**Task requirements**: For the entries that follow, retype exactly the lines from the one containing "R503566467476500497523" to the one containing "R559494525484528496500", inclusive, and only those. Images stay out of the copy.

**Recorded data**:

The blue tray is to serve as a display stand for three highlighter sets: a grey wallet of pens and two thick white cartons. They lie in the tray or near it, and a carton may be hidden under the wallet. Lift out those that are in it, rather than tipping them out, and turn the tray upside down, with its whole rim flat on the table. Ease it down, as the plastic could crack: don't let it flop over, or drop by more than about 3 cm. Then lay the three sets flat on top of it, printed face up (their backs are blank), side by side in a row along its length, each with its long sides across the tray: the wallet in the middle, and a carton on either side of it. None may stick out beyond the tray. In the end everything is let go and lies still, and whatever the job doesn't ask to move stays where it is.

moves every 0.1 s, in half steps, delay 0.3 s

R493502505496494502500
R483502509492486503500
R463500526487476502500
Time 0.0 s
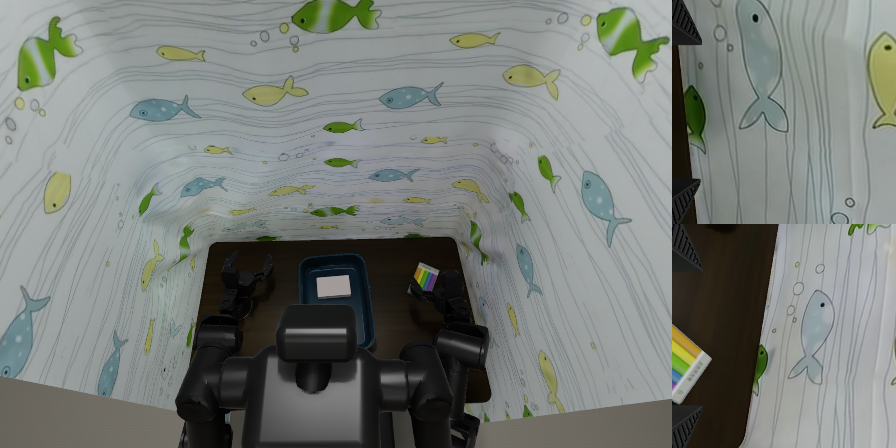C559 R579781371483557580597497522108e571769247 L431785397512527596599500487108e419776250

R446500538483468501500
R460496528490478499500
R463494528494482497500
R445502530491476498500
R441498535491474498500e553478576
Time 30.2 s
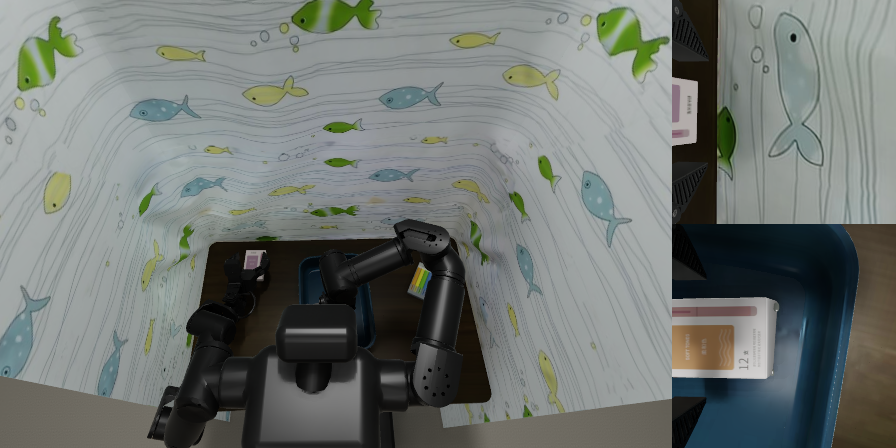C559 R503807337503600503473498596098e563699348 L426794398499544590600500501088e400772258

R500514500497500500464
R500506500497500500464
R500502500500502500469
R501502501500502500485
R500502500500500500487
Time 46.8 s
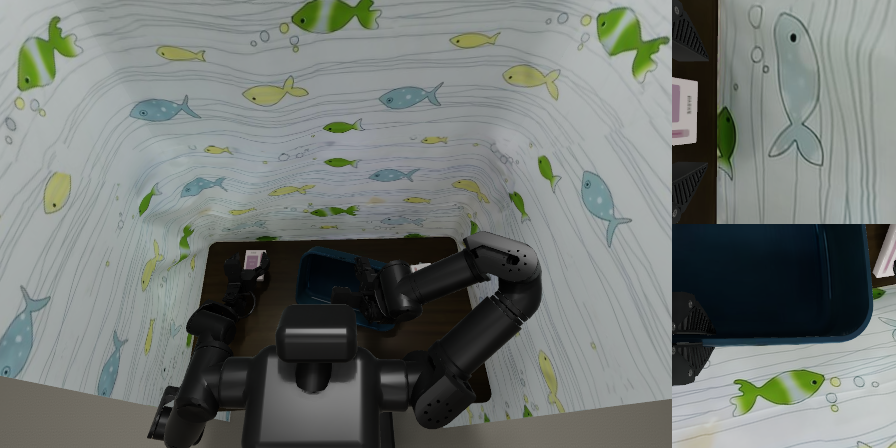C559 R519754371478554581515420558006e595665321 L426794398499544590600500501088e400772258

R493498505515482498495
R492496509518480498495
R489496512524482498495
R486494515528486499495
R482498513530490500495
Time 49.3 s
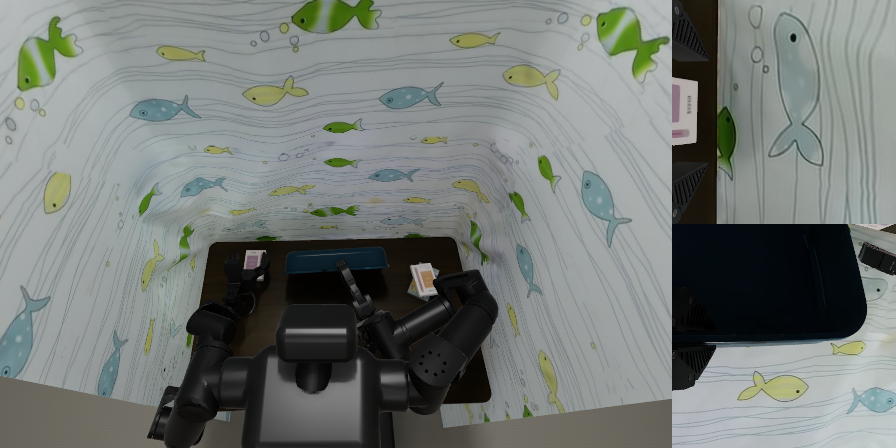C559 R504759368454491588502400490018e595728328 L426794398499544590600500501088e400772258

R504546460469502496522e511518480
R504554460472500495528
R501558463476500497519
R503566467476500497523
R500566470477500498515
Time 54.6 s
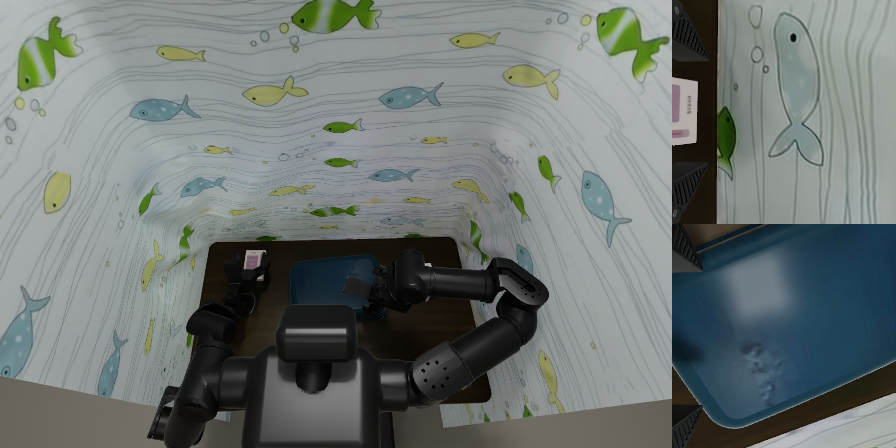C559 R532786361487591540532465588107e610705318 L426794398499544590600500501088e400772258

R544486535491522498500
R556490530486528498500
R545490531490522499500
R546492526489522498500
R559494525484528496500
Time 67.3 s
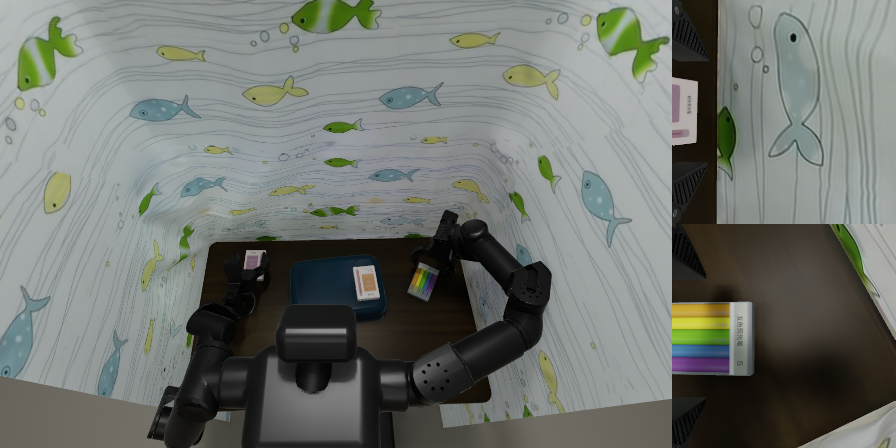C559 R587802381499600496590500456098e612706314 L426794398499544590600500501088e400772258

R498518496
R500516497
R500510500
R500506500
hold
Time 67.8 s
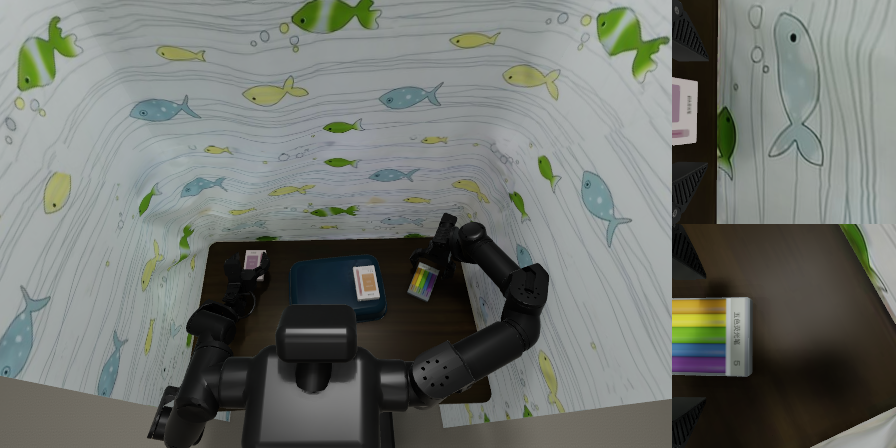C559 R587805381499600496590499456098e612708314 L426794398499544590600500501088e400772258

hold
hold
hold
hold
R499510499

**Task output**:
R503566467476500497523
R500566470477500498515
Time 54.6 s
C559 R532786361487591540532465588107e610705318 L426794398499544590600500501088e400772258

R544486535491522498500
R556490530486528498500
R545490531490522499500
R546492526489522498500
R559494525484528496500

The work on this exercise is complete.